CAGR Calculator
CAGR (Compound Annual Growth Rate) is the steady annual rate at which an investment would have grown from its starting value to its final value, as if it compounded at the same rate every year. It smooths out the ups and downs of real returns into a single, comparable number. Use this CAGR calculator to find the annualised return on any investment — enter the initial value, the final value and the holding period to see the CAGR and your total gain instantly.
- Total Gain
- ₹1,00,000
- Absolute Return
- 100%
CAGR
7.18%
- Initial Value50%
- Total Gain50%
Formula
CAGR = (Final Value ÷ Initial Value)^(1 ÷ n) − 1
- Initial Value
- The amount you started with (your investment at the beginning).
- Final Value
- The value at the end of the period.
- n
- The number of years the investment was held.
CAGR assumes growth is compounded once a year. It describes the average annualised rate over the whole period — it does not mean the investment actually returned that exact figure in any single year.
Worked example
Suppose you invested ₹1,00,000 in a mutual fund and it grew to ₹2,00,000 over 10 years. What is the compound annual growth rate?
- Initial Value
- ₹1,00,000
- Final Value
- ₹2,00,000
- Time Period (n)
- 10 years
Applying CAGR = (2,00,000 ÷ 1,00,000)^(1 ÷ 10) − 1 gives about 7.18% per year. Your money doubled — a 100% total (absolute) return — which works out to a 7.18% compound annual growth rate over the 10 years, with a total gain of ₹1,00,000.
How the CAGR calculator works
Enter your initial value, final value and the number of years you held the investment. The calculator applies the CAGR formula and shows the annualised growth rate along with your total gain and absolute return. It’s the quickest way to compare how two investments really performed once you strip out the effect of different holding periods.
Why CAGR matters
Raw returns can be misleading. An investment that grew 100% sounds impressive until you learn it took 15 years. CAGR puts every investment on the same footing — a single annual rate — so you can compare a fixed deposit, a mutual fund and a stock on equal terms. It’s the standard way fund houses and analysts report long-term performance.
When to use CAGR (and when not to)
- Use CAGR for a lump-sum investment with one entry and one exit value — stocks, mutual fund units, property, or any single asset held over time.
- Don’t use CAGR when you’ve invested in instalments or made withdrawals along the way.

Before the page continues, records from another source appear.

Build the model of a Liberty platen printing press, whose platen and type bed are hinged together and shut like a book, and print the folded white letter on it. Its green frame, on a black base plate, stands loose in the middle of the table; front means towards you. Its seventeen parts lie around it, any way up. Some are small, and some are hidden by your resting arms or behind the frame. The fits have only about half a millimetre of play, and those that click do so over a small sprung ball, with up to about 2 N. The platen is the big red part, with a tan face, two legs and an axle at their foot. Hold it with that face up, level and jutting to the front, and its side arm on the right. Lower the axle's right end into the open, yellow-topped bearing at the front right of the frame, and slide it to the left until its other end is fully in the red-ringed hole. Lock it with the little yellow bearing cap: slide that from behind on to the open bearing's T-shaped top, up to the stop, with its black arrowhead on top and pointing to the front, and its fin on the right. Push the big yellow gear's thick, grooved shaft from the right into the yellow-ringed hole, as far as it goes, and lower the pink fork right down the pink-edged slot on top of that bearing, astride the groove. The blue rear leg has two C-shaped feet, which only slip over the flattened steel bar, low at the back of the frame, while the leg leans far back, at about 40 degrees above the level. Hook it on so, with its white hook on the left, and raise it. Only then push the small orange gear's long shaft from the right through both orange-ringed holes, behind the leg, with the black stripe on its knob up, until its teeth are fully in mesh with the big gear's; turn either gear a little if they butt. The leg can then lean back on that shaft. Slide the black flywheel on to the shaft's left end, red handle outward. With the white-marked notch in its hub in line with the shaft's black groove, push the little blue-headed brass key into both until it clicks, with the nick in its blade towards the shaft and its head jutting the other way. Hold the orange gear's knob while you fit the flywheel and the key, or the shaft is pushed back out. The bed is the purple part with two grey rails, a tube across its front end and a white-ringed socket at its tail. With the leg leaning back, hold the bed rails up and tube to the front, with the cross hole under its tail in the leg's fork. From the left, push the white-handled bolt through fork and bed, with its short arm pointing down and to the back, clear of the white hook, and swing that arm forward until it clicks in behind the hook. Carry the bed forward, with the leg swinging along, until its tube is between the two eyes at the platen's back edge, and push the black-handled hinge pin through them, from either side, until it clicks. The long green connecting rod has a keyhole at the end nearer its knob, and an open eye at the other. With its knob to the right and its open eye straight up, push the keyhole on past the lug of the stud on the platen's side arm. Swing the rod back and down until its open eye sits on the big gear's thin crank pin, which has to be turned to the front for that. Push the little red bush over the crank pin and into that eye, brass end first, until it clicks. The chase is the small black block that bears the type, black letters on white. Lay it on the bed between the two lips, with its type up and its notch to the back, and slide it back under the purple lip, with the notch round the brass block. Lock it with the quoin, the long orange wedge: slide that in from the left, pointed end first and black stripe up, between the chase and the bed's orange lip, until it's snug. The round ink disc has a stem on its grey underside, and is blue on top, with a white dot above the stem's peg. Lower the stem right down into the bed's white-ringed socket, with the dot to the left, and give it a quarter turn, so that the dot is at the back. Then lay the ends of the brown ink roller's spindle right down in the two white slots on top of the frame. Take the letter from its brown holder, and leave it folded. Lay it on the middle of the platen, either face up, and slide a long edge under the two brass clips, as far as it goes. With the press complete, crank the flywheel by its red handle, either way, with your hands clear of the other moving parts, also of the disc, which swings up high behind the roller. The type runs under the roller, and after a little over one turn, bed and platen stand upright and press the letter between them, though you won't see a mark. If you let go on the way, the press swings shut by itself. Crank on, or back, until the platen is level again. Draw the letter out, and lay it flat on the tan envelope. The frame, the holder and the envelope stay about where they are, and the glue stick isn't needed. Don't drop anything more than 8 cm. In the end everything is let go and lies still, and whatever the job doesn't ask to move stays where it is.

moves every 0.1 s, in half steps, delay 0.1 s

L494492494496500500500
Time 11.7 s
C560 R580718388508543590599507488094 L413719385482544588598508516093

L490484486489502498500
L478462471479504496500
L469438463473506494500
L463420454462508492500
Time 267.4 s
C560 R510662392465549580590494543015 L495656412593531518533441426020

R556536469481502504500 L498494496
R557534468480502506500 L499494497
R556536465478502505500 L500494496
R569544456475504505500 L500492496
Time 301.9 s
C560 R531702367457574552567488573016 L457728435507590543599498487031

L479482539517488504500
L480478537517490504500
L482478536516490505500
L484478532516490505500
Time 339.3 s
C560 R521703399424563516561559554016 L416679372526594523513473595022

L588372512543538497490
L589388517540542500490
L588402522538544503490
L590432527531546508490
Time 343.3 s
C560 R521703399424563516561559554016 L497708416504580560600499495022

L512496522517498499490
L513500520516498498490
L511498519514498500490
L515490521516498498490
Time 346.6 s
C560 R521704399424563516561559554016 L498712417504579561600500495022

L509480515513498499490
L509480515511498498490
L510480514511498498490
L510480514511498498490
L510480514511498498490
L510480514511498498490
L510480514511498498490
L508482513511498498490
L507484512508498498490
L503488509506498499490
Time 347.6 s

Multiple cash flows on different dates need XIRR, which weights each flow by its timing.
- Pair it with risk — two investments with the same CAGR can have very different volatility. CAGR tells you the destination, not how bumpy the ride was.
Frequently asked questions
What is CAGR?
CAGR, or Compound Annual Growth Rate, is the constant annual rate of return that would take an investment from its starting value to its ending value over a given period, assuming the gains are reinvested and compounded once a year. It turns an uneven return into a single smooth annual figure.
How is CAGR different from absolute return?
Absolute return is the total percentage gain over the whole period, ignoring time. CAGR annualises that gain. For example, doubling your money is always a 100% absolute return, but the CAGR is about 14.87% if it took 5 years and only about 7.18% if it took 10 years — the longer it takes, the lower the annualised rate.
Is a higher CAGR always better?
A higher CAGR means faster compounding, but you should also weigh the risk taken to achieve it. A volatile investment may post a high CAGR over one period and a negative one over another. CAGR is best used to compare similar investments over the same time horizon.
Does CAGR account for additional investments?
No. CAGR assumes a single starting amount and a single ending amount. If you invested in instalments (like a monthly SIP), use a SIP calculator or an XIRR calculation instead, since those account for multiple cash flows on different dates.
Can CAGR be negative?
Yes. If the final value is lower than the initial value, the CAGR is negative, showing the average annual rate at which the investment lost value over the period.